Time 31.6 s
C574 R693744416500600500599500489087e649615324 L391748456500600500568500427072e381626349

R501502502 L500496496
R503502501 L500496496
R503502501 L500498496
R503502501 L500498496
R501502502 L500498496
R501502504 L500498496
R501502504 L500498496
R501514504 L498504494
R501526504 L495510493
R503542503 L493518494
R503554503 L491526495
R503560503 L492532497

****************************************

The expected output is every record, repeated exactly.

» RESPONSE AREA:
Time 31.6 s
C574 R693744416500600500599500489087e649615324 L391748456500600500568500427072e381626349

R501502502 L500496496
R503502501 L500496496
R503502501 L500498496
R503502501 L500498496
R501502502 L500498496
R501502504 L500498496
R501502504 L500498496
R501514504 L498504494
R501526504 L495510493
R503542503 L493518494
R503554503 L491526495
R503560503 L492532497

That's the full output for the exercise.